Forse, fuori dalla camera dove recitavamo questo teatro di viaggio, mia madre e mio padre ci ascoltavano, e sorridevano.

RICORDO DI MARIROSA
Quando arrivavamo, di sera, a Casa Gabrielli, noi bambini correvamo avanti, mamma e papà con valigie e pacchi, dietro, salivano più adagio.
In un fiato salivamo il pratone, e arrivavamo alla “cantonata”, e poi a destra, ci fermavamo davanti alla porta verde dei nonni, che forse non sapevano del nostro arrivo, e dicevamo insieme una filastrocca:
Siam tre poveri pellegrini, senza pan, senza quattrini, chi ce n’è, chi ce ne dà?
La porta si apriva, e la nonna spalancava le braccia, e diceva a voce alta:
«Ma chi c’è qui! Ma chi c’è qui! Sisto, vieni mo’ a vedere chi c’è qui!»
Era una felicità grande.

RICORDO DI CARLA
Penso i momenti in cui mi trovavo a Casa Gabrielli, la sera, davanti al camino dei nonni.
Quel camino era sempre acceso.
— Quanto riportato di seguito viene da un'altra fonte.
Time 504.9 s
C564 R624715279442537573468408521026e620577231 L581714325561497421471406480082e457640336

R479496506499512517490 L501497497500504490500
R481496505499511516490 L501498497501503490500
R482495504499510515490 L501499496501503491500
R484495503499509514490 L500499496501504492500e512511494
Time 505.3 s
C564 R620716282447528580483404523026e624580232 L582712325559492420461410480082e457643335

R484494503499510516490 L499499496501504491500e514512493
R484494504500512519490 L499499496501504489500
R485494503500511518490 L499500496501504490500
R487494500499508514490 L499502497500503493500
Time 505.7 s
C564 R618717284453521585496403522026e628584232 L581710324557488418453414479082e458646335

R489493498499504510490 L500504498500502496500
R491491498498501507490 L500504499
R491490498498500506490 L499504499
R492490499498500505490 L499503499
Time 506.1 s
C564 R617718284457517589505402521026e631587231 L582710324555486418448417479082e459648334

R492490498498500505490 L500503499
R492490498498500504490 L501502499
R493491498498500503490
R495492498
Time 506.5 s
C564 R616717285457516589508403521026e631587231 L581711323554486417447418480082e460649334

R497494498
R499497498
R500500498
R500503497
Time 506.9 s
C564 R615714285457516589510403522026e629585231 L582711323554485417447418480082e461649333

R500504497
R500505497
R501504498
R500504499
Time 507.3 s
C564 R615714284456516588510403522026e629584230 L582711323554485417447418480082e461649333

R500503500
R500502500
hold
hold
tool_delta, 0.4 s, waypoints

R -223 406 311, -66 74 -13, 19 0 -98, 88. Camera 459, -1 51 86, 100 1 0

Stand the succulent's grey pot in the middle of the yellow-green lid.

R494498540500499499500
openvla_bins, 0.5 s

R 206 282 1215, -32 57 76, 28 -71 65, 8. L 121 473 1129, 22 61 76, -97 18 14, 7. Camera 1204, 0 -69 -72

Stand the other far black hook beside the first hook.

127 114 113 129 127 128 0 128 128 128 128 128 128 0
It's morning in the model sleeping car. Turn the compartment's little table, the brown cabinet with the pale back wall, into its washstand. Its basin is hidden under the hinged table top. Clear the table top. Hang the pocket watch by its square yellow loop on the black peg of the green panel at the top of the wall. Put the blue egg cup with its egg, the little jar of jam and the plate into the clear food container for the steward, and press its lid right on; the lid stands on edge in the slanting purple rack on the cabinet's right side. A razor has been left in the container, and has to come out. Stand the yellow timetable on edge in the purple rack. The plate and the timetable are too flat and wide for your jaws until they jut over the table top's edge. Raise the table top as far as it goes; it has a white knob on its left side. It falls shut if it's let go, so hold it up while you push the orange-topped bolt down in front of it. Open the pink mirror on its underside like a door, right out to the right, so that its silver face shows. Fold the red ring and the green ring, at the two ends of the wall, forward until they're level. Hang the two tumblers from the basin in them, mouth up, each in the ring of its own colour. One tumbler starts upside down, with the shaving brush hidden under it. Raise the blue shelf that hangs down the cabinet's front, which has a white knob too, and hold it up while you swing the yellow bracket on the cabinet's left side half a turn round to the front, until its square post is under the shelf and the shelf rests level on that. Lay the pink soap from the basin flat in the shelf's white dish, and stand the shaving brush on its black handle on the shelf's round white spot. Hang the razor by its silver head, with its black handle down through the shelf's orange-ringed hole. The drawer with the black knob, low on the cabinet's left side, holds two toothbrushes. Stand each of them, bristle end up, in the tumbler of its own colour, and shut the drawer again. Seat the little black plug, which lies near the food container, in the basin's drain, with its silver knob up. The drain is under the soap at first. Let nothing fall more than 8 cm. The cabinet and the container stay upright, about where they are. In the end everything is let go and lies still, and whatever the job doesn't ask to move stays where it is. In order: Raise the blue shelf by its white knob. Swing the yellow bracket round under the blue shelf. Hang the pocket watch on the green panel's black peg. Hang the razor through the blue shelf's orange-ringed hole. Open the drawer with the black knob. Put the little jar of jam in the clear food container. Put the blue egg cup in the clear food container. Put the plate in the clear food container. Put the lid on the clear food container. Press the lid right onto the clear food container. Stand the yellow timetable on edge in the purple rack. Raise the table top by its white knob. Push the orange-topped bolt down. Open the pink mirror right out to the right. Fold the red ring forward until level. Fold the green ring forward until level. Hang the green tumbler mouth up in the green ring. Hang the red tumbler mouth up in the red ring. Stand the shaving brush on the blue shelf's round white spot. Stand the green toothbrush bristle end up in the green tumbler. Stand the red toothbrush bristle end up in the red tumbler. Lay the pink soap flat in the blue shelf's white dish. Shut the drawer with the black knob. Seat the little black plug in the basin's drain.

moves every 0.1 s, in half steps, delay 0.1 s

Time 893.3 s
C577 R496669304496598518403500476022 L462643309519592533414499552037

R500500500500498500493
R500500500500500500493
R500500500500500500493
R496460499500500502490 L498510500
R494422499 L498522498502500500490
La sera, la fiamma saliva alta dai grossi pezzi di legno, chiamati “ciocchi”, e spandeva un forte calore. Le scintille scoppiettavano, e salivano su, spa- rendo nel nero della cappa. Attaccato a una catena di ferro nero, c’era quasi sempre un pentolone pieno d’acqua, pronto a vari usi: la polenta, o un bollito con grossi pezzi di carne.
Al tempo delle castagne c’era invece una grande padella dal lungo manico, bucherellata di sotto, che la nonna scuoteva con colpi decisi ed esperti, finché le caldarroste erano cotte e crocchianti al punto giusto.
Il profumo era meraviglioso.
Al mattino il fuoco non era così grande, ma restavano delle braci accese, dove la nonna appoggiava delle uova appena prese nel pollaio, per farle appena “sudare” e darle a noi per la colazione.